Variational inference in deepuq quantifies epistemic uncertainty via a learned distribution over weights.

Posterior predictive distribution:

\[ p(y_\*\mid x_\*,\mathcal D)=\int p(y_\*\mid x_\*,w)\,q_{\phi}(w)\,dw \]

Monte Carlo approximation:

\[ p(y_\*\mid x_\*,\mathcal D) \approx \frac{1}{S}\sum_{s=1}^{S} p(y_\*\mid x_\*,w^{(s)}), \qquad w^{(s)}\sim q_{\phi}(w) \]

3) Mathematical Setup / Notation

Let \(\mathcal D=\{(x_i,y_i)\}_{i=1}^N\), prior \(p(w)\), and variational family \(q_{\phi}(w)\).

Mean-field Gaussian parameterization:

\[ q_{\phi}(w)=\mathcal N\!\left(w;\mu,\mathrm{diag}(\sigma^2)\right) \]

A common unconstrained scale parameterization is:

\[ \sigma=\log\!\left(1+e^{\rho}\right) \]

Reparameterization trick:

\[ w=\mu+\sigma\odot\varepsilon, \qquad \varepsilon\sim\mathcal N(0,I) \]

4) Core Method Equations

Canonical ELBO (maximization form):

\[ \mathcal F(\phi)= \mathbb E_{q_{\phi}(w)}\left[\log p(\mathcal D\mid w)\right] - \mathrm{KL}\!\left(q_{\phi}(w)\,\|\,p(w)\right) \]

Equivalent minimization form used in training:

\[ \mathcal L_{\mathrm{ELBO}}(\phi)= \mathbb E_{q_{\phi}(w)}\left[-\log p(\mathcal D\mid w)\right] + \beta\,\mathrm{KL}\!\left(q_{\phi}(w)\,\|\,p(w)\right) \]

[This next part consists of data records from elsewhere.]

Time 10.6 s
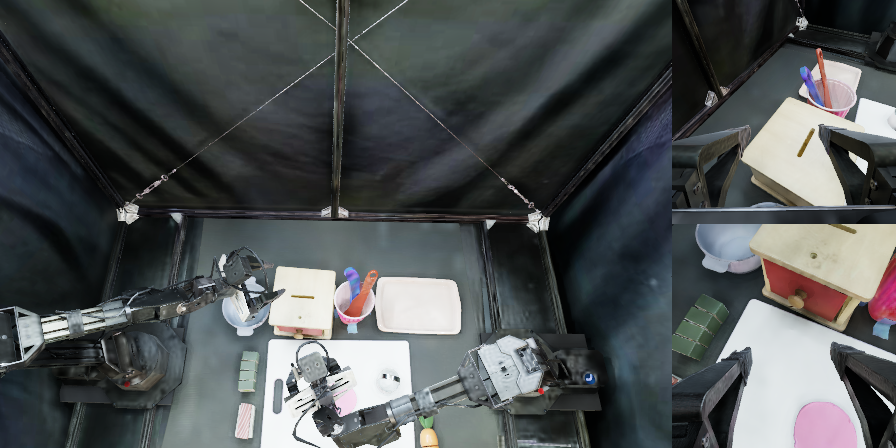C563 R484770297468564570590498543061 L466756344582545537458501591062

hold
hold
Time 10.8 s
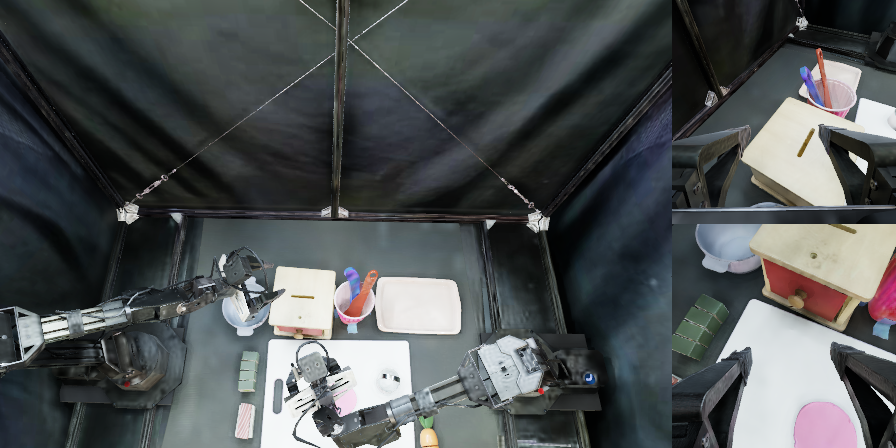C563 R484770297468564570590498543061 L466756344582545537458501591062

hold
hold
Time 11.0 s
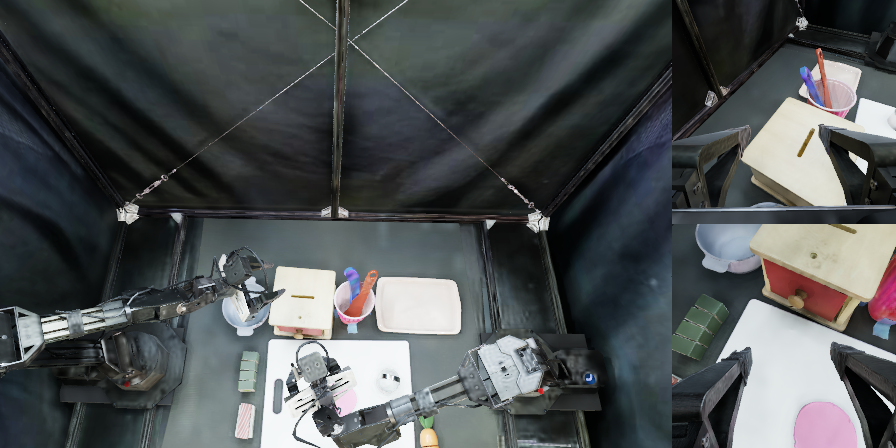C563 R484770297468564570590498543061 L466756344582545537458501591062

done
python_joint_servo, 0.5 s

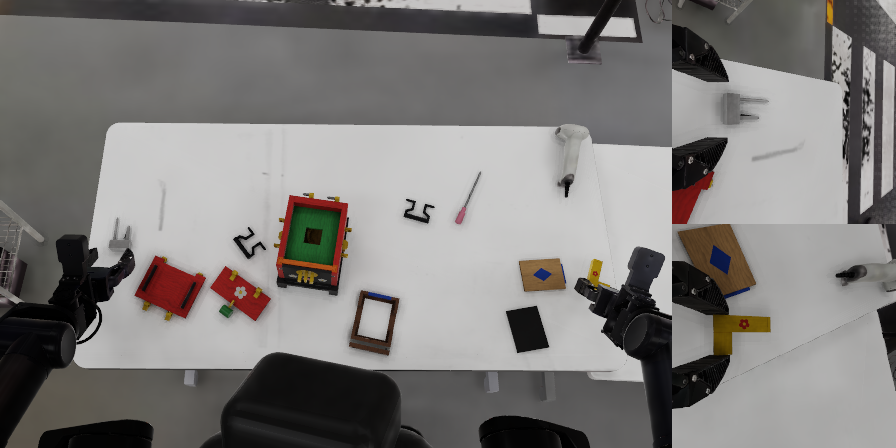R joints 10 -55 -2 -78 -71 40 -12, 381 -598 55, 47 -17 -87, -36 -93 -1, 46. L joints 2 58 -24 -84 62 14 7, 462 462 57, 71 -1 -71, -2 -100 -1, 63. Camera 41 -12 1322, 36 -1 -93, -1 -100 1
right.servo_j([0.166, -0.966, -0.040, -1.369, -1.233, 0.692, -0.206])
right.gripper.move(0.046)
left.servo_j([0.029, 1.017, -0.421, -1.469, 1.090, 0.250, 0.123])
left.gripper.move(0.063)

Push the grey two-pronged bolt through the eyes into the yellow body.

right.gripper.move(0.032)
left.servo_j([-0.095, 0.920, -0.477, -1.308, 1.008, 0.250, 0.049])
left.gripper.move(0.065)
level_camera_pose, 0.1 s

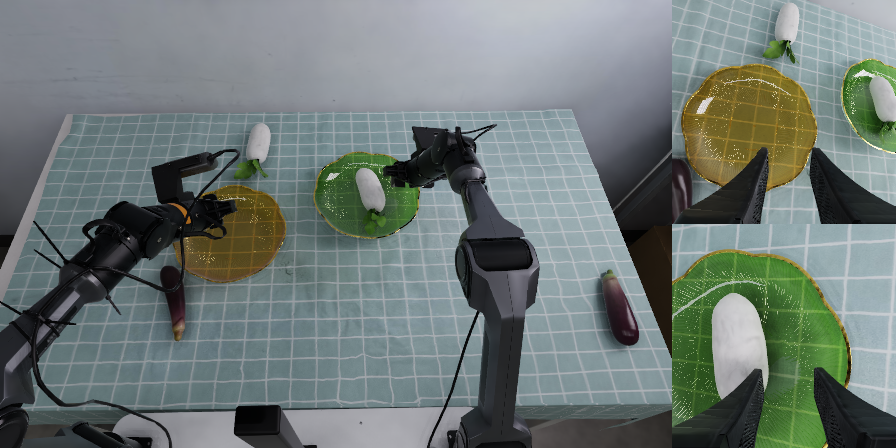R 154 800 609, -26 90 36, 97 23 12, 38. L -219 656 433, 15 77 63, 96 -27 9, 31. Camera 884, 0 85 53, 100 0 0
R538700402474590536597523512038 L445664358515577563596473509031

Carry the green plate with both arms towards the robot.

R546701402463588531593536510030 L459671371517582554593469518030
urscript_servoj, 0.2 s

Mini-batch objective with \(N_b\) optimizer steps per epoch:

\[ \widehat{\mathcal L}_{\mathrm{ELBO}}= \widehat{\mathcal L}_{\mathrm{NLL}} + \beta\,\frac{1}{N_b} \mathrm{KL}\!\left(q_{\phi}(w)\,\|\,p(w)\right) \]

Relationship to posterior KL:

\[ \mathrm{KL}\!\left(q_{\phi}(w)\,\|\,p(w\mid\mathcal D)\right) = \mathcal L_{\mathrm{ELBO}}(\phi)+\log p(\mathcal D) \]

5) Inference / Prediction Equations

Regression predictive moments:

\[ \mu(x)=\frac{1}{S}\sum_{s=1}^{S} f(x;w^{(s)}) \]
\[ \sigma^2_{\mathrm{epi}}(x)= \frac{1}{S}\sum_{s=1}^{S}\left(f(x;w^{(s)})-\mu(x)\right)^2 \]

Classification predictive probabilities:

\[ \bar p(y\mid x)= \frac{1}{S}\sum_{s=1}^{S} \mathrm{softmax}\!\left(z(x;w^{(s)})\right) \]

6) Practical Implications

  • Fixed \(\beta\) is useful when comparing ELBO trends across epochs.
  • Larger Monte Carlo sample counts reduce estimator variance but increase compute.
  • Mean-field VI is scalable but cannot represent full posterior correlations.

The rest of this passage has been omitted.